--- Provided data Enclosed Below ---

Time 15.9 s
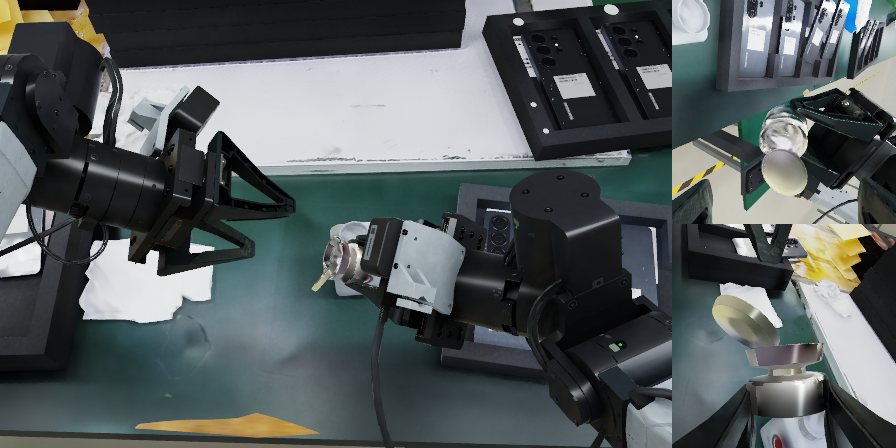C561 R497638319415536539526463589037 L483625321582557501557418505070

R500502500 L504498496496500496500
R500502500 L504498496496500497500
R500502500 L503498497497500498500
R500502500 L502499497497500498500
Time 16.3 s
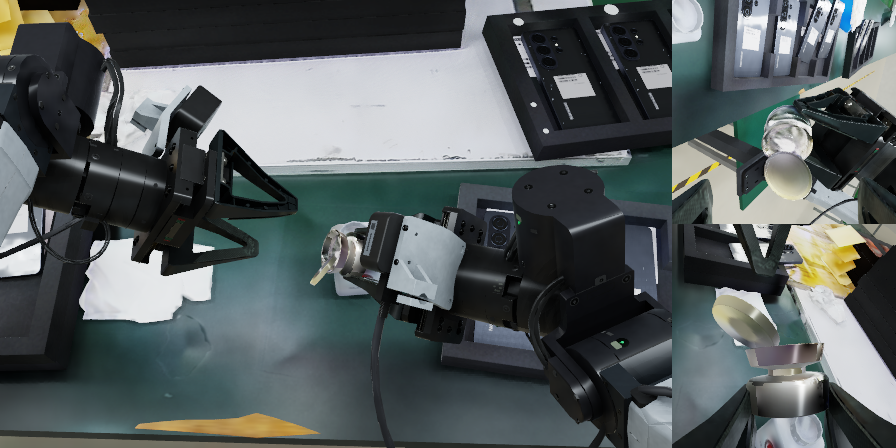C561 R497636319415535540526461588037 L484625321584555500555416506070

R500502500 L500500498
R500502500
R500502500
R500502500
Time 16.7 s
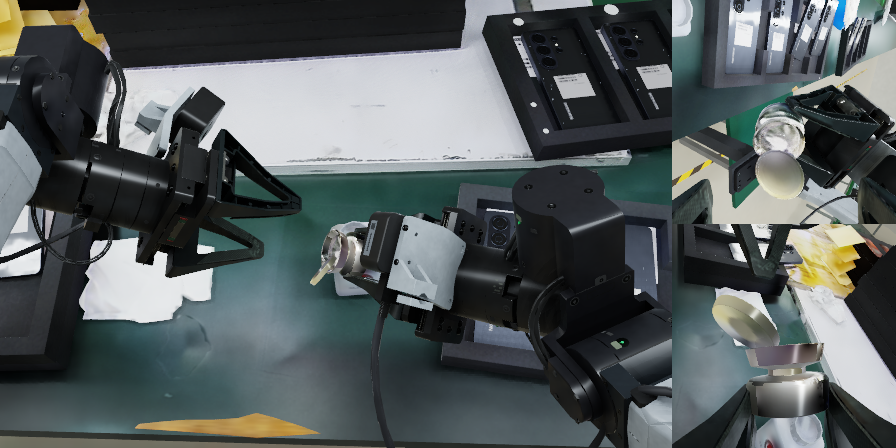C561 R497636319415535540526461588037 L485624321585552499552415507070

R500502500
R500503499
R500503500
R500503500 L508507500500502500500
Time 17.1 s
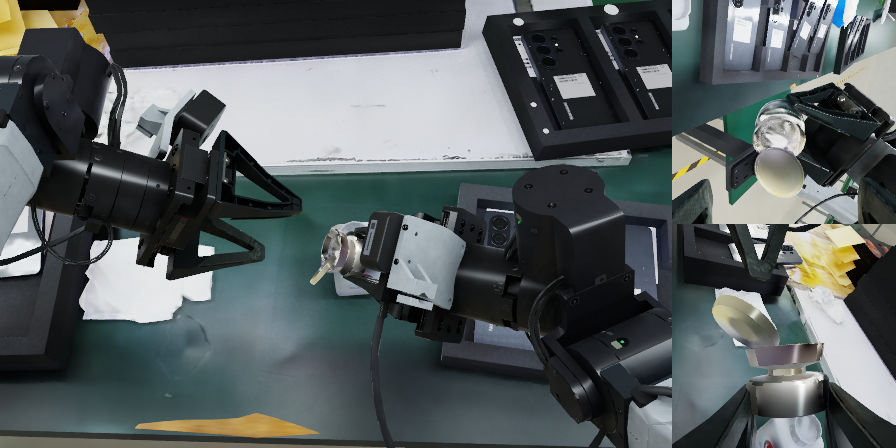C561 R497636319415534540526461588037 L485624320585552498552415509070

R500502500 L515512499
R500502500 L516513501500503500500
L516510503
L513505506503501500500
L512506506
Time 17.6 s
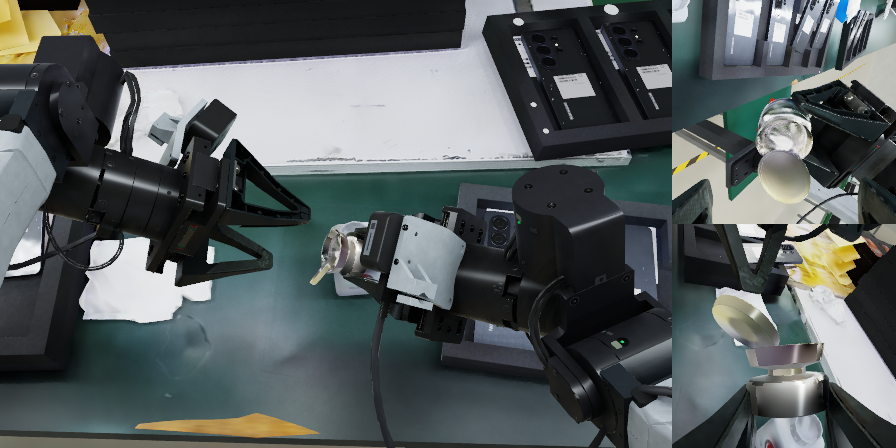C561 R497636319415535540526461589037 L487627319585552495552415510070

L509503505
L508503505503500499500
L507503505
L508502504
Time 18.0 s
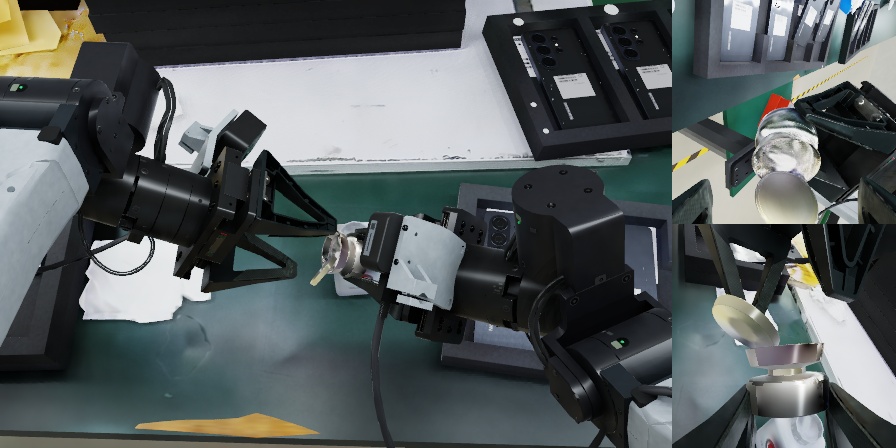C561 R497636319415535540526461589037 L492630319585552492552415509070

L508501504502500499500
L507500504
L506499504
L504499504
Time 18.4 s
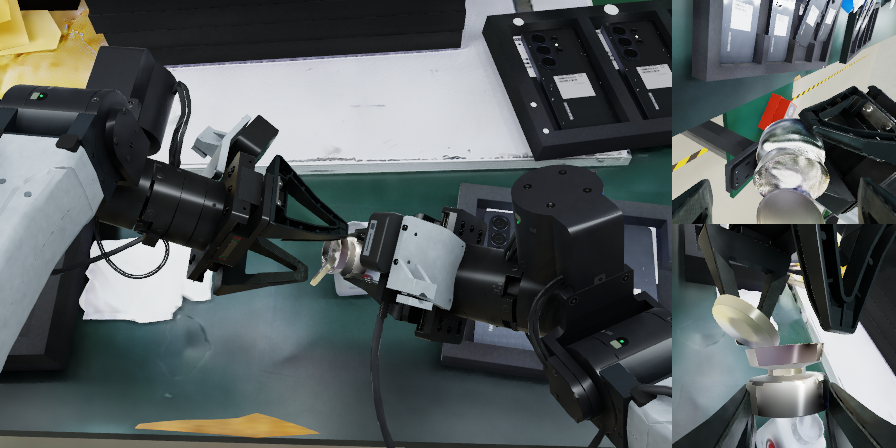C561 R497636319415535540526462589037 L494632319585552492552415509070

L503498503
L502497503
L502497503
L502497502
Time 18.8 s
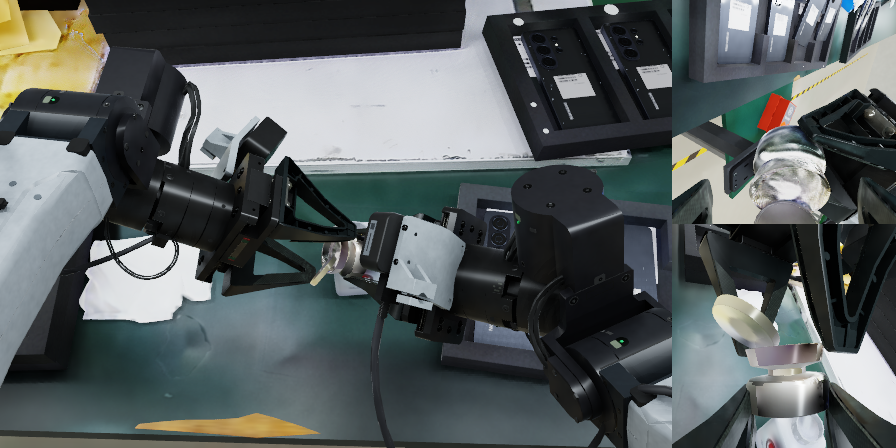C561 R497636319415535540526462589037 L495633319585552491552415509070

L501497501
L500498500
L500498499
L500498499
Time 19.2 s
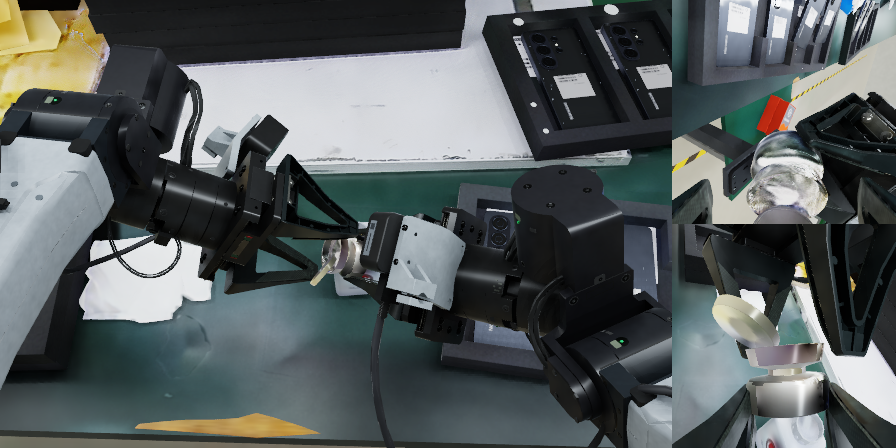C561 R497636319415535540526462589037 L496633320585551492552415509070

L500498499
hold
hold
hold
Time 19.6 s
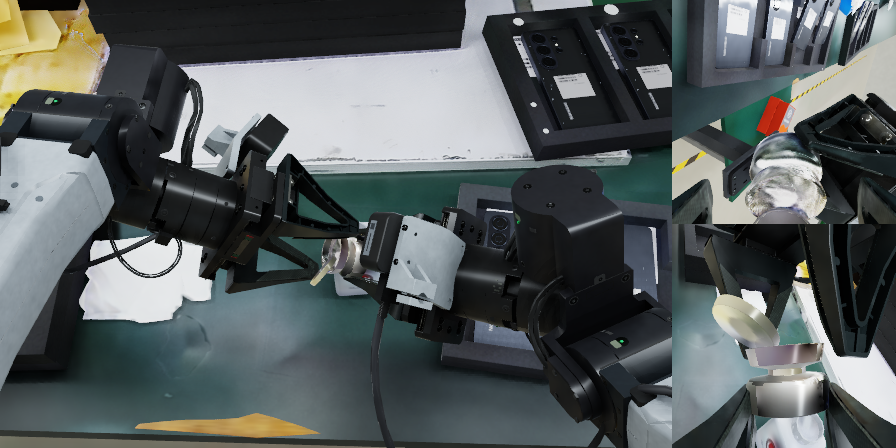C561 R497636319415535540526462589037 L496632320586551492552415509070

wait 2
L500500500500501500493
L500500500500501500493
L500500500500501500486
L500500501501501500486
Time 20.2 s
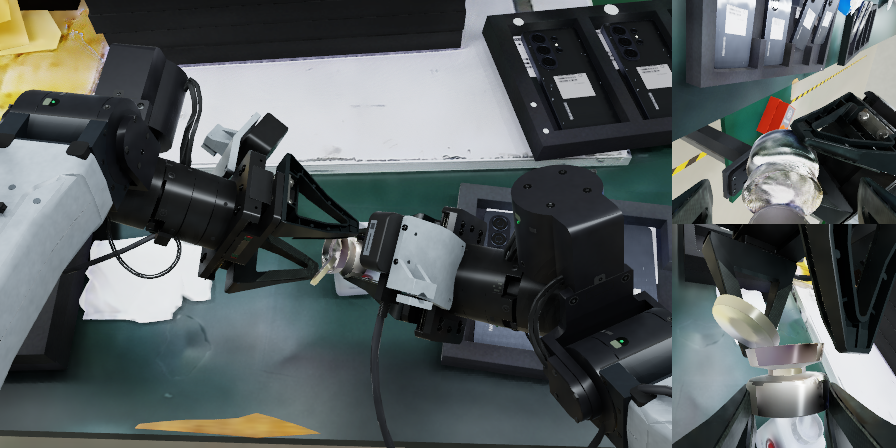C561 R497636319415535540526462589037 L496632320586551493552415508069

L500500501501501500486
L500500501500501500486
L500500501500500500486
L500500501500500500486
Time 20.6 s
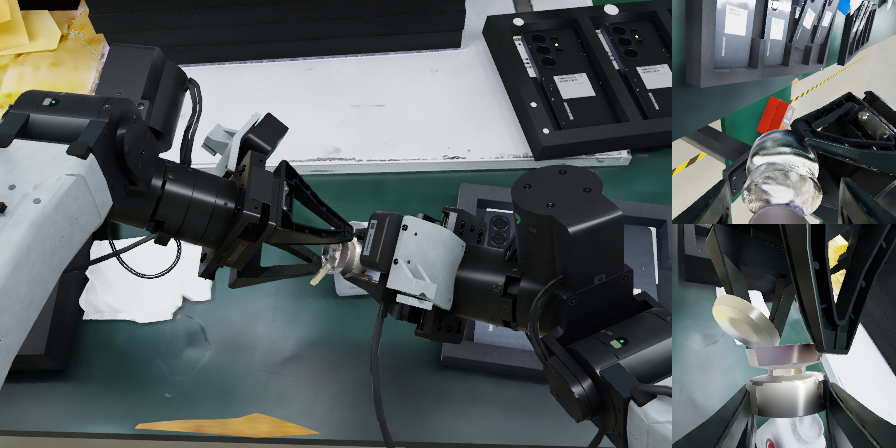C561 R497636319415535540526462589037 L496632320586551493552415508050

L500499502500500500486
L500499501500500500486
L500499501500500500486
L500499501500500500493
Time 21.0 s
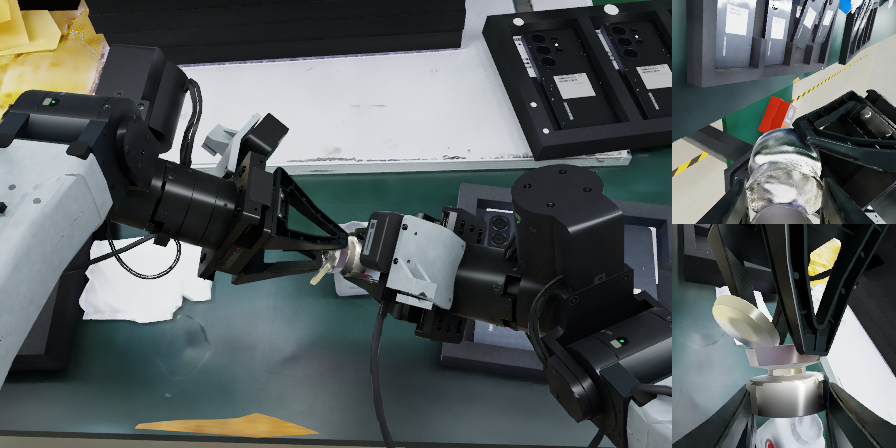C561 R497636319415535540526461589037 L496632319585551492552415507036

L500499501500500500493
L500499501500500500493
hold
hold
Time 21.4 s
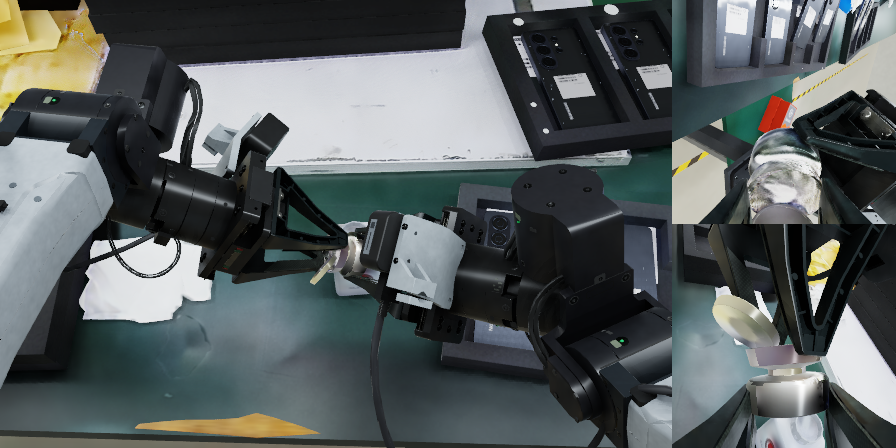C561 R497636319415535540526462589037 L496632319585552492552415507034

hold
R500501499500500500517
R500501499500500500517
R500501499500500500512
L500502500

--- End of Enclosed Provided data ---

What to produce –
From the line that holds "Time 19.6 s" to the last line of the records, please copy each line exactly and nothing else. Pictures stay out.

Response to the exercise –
Time 19.6 s
C561 R497636319415535540526462589037 L496632320586551492552415509070

wait 2
L500500500500501500493
L500500500500501500493
L500500500500501500486
L500500501501501500486
Time 20.2 s
C561 R497636319415535540526462589037 L496632320586551493552415508069

L500500501501501500486
L500500501500501500486
L500500501500500500486
L500500501500500500486
Time 20.6 s
C561 R497636319415535540526462589037 L496632320586551493552415508050

L500499502500500500486
L500499501500500500486
L500499501500500500486
L500499501500500500493
Time 21.0 s
C561 R497636319415535540526461589037 L496632319585551492552415507036

L500499501500500500493
L500499501500500500493
hold
hold
Time 21.4 s
C561 R497636319415535540526462589037 L496632319585552492552415507034

hold
R500501499500500500517
R500501499500500500517
R500501499500500500512
L500502500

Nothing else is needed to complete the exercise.